Yahoo had first publicly disclosed the breach in December 2016, reporting at the time that 1 billion users were at risk. Yahoo is no longer an independent company and, as of June 13, is now owned by Verizon as part of a $4.5 billion deal. Although the impact of the Equifax breach was far reaching, no single breach disclosure in 2017 was larger than the one made by Yahoo on Oct. 3. On that date, Yahoo revealed that a data breach impacted all 3 billion of its users in 2013.


Wireless Vulnerabilities

Blueborne is a set of Bluetooth vulnerabilities first disclosed on Sept. 12 that exposed nearly all operating systems to risk. The Broadpwn vulnerability also had a wide impact, enabling attackers to execute code on all devices with Broadcom WiFi chips, which include all iOS and many Android devices.

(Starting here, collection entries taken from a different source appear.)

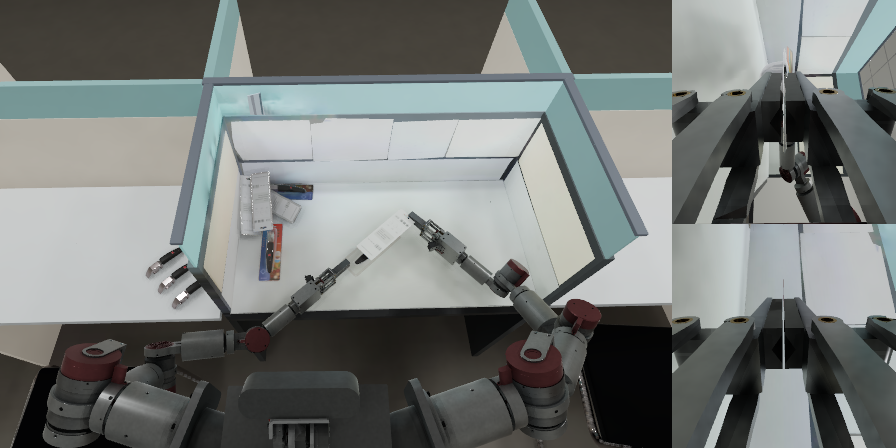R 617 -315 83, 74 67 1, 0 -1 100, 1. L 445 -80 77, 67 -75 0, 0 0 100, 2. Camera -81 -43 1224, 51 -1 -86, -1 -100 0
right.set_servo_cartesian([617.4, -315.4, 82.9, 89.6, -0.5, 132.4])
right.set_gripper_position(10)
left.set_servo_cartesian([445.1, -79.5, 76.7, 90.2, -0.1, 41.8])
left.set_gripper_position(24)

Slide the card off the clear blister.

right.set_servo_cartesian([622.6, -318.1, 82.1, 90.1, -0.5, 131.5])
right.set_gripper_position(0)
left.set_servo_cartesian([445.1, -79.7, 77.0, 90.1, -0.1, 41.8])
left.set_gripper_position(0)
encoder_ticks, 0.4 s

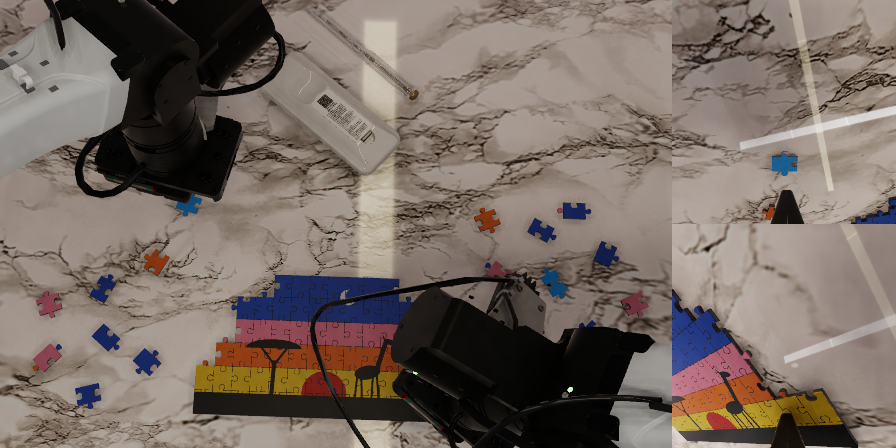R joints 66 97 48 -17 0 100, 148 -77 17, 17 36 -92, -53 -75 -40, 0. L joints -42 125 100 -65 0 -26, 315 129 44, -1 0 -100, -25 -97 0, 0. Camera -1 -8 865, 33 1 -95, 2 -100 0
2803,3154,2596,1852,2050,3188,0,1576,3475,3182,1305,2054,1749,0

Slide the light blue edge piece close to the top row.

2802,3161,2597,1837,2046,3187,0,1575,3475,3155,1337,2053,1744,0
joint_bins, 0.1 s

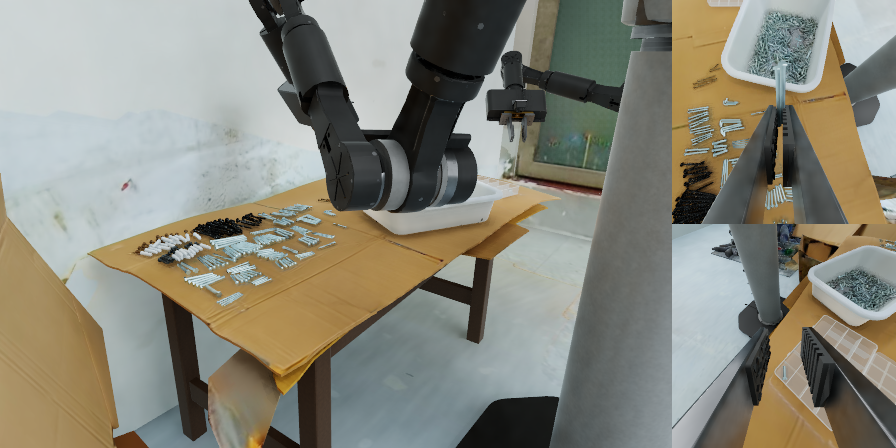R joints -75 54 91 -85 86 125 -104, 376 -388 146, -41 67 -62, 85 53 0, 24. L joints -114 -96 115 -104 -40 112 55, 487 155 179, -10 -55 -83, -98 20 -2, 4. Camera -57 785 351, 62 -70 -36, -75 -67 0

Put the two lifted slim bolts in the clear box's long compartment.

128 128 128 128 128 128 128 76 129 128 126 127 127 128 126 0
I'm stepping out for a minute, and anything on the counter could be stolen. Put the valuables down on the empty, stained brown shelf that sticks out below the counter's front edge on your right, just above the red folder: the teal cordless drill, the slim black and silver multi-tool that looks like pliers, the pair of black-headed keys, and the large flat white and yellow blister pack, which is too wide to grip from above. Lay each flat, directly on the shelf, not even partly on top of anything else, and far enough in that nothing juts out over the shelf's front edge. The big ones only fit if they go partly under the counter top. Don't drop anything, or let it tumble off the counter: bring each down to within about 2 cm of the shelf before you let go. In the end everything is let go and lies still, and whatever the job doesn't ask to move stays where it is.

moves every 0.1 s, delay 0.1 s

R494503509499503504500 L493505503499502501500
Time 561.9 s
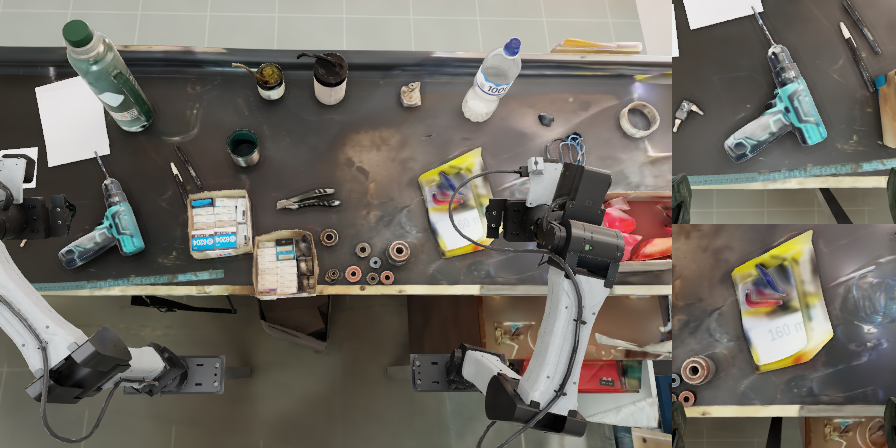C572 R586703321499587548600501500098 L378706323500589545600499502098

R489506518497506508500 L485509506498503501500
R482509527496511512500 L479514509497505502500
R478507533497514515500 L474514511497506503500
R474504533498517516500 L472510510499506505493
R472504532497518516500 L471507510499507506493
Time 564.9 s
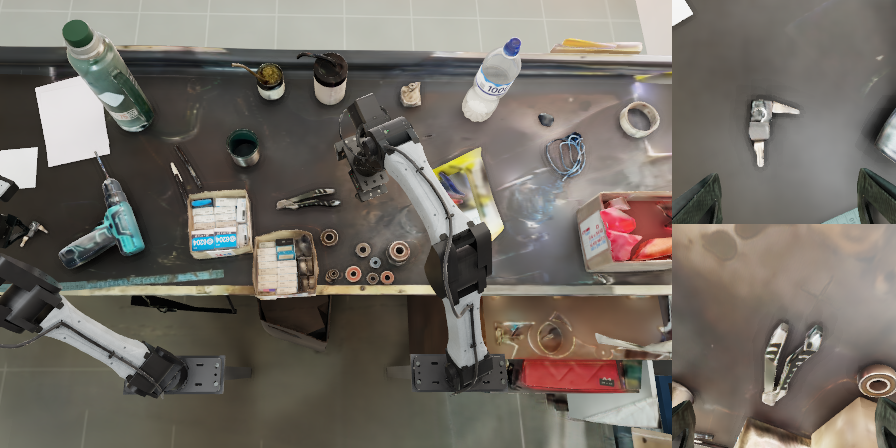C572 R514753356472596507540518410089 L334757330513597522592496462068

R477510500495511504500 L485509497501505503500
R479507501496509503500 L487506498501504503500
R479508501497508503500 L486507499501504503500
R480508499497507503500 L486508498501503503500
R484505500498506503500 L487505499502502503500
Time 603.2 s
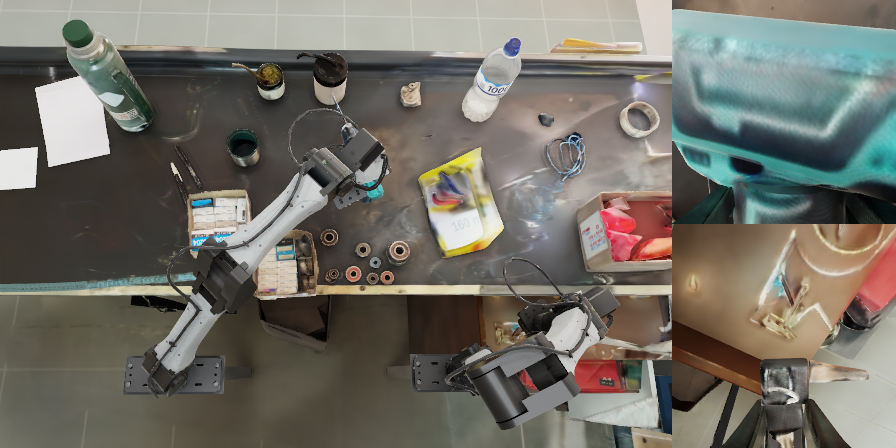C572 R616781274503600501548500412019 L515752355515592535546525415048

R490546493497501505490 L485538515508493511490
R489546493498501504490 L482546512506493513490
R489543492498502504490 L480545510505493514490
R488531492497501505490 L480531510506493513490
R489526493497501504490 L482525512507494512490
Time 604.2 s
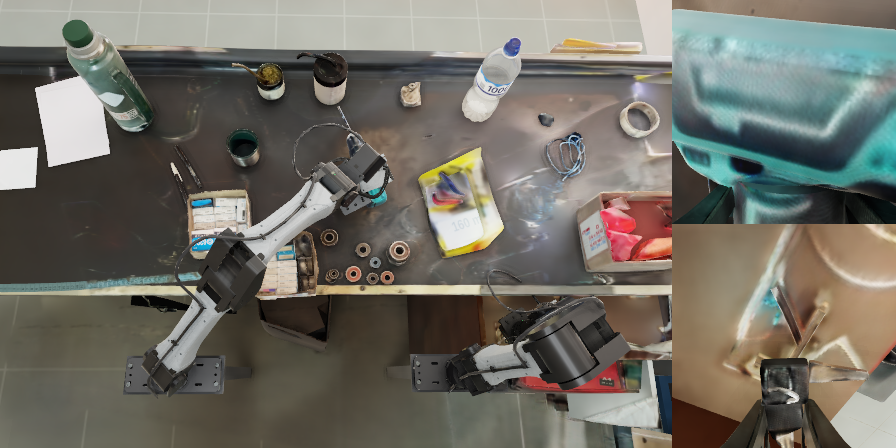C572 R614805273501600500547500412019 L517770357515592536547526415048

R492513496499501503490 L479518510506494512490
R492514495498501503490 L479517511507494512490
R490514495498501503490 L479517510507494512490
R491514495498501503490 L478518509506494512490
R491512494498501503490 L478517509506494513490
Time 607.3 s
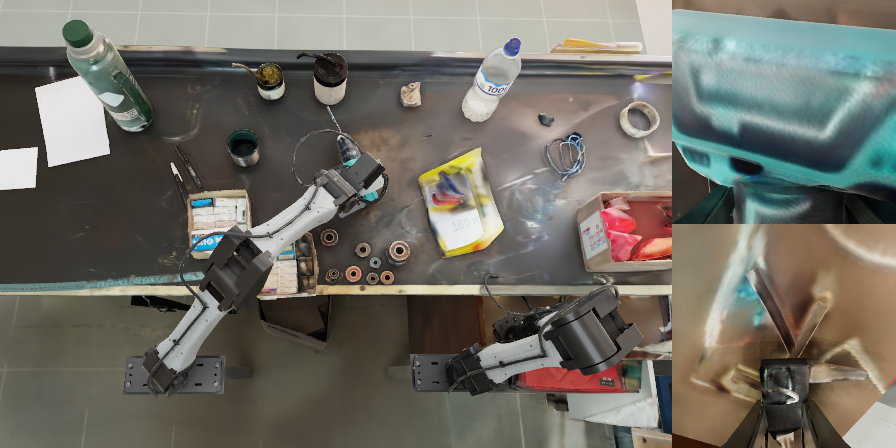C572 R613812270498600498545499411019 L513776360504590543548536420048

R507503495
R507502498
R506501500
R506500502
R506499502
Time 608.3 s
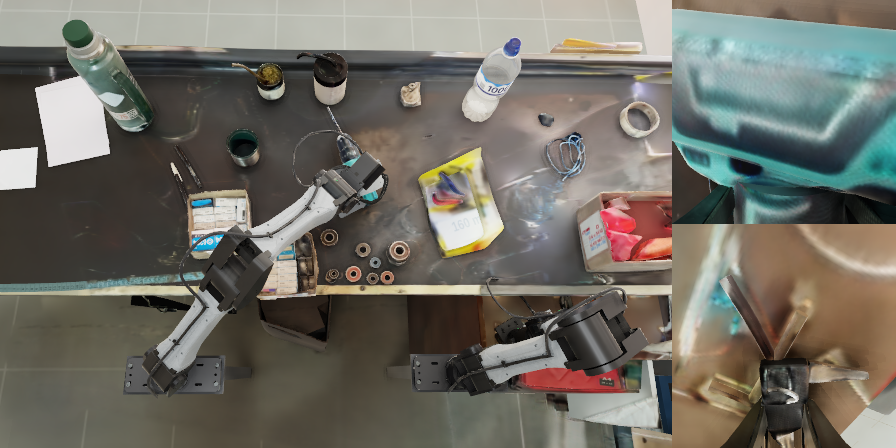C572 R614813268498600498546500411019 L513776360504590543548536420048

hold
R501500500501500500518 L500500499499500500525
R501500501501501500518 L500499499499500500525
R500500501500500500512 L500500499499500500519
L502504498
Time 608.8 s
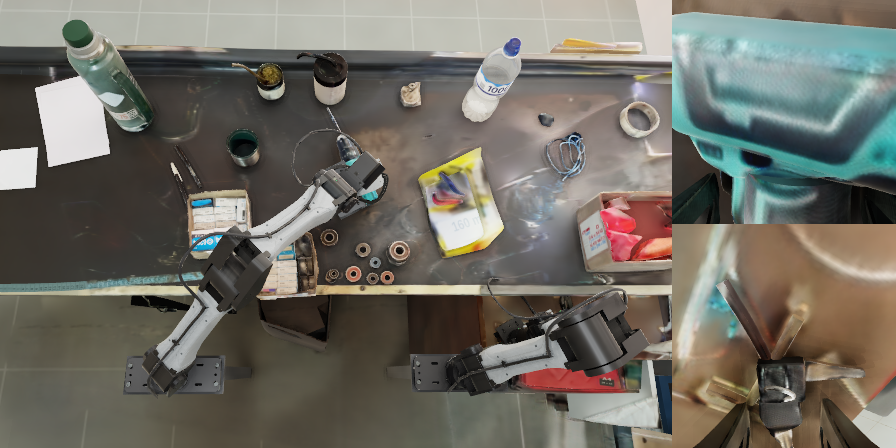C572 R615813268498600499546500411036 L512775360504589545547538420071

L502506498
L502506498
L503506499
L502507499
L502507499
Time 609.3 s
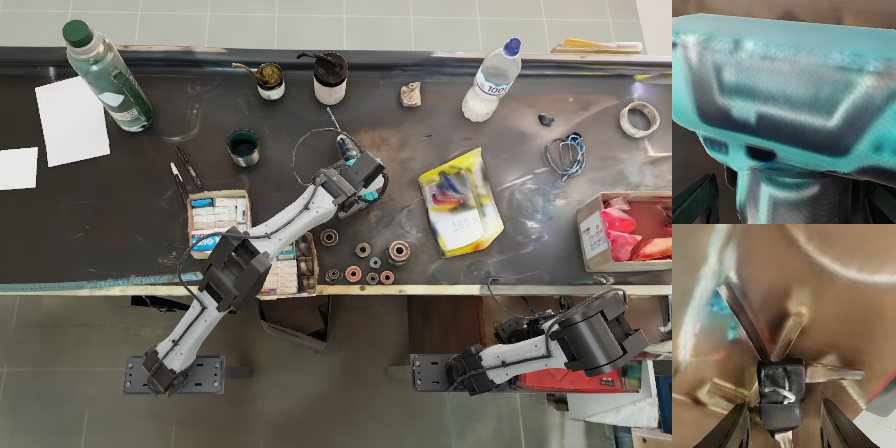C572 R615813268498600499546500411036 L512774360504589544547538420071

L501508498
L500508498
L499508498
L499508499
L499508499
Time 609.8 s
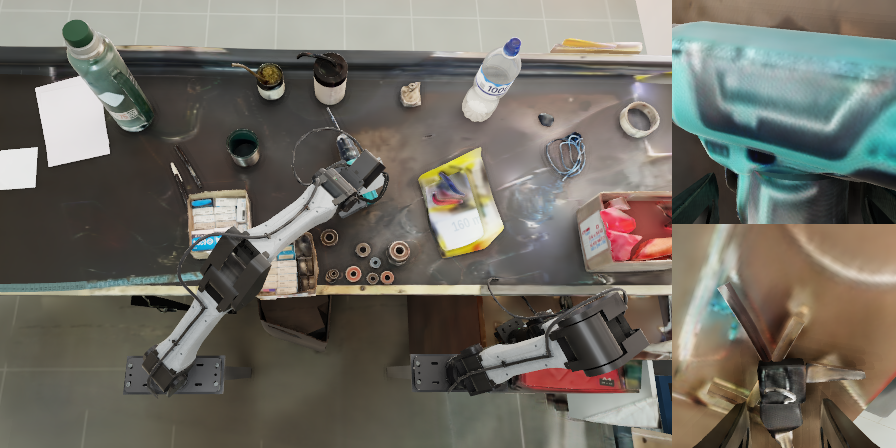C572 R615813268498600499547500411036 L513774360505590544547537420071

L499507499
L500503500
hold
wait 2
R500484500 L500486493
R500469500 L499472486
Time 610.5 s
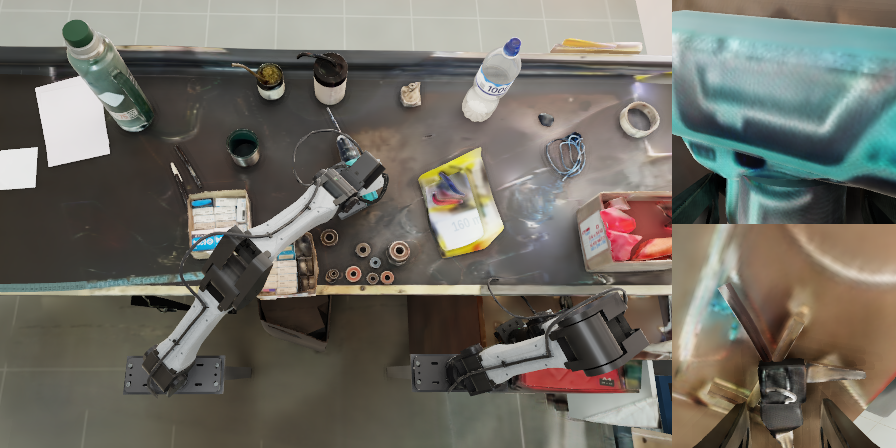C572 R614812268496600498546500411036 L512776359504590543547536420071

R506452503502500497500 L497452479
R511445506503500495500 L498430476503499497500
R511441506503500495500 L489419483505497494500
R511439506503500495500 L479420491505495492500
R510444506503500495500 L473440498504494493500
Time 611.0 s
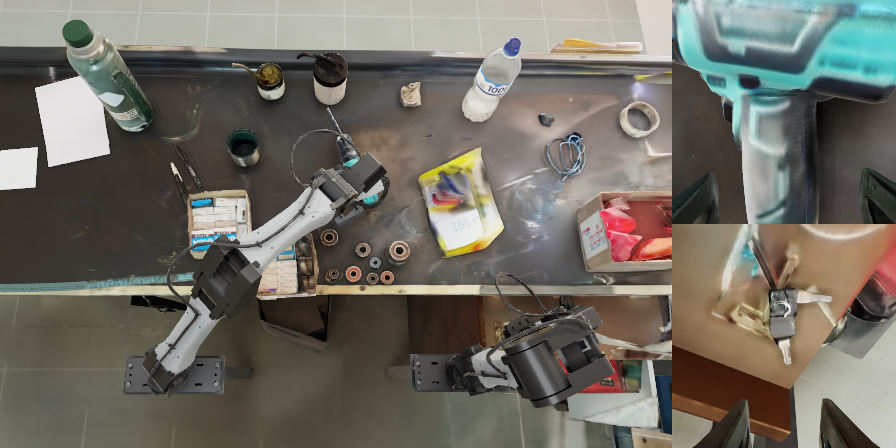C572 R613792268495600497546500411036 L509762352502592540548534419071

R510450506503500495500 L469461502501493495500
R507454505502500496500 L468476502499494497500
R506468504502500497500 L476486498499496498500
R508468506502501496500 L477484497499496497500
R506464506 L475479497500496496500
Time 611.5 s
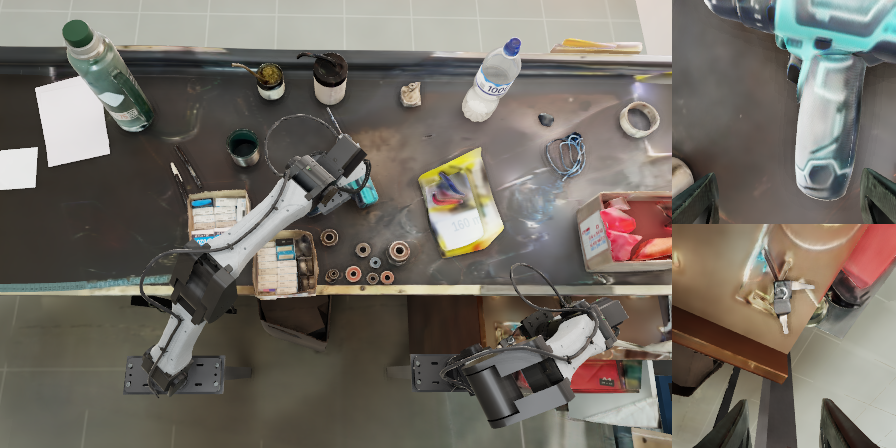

Patches for all major operating systems are now available for KRACK, Blueborne and Broadpwn. That said, if the experiences with MS17-010 leading to WannaCry and the CVE-2017-5638 Struts vulnerability leading to the Equifax breach are any indication, not all organizations patch all vulnerabilities. Don't be surprised to see vulnerabilities that were disclosed in 2017 still leading to breaches in 2018 and beyond.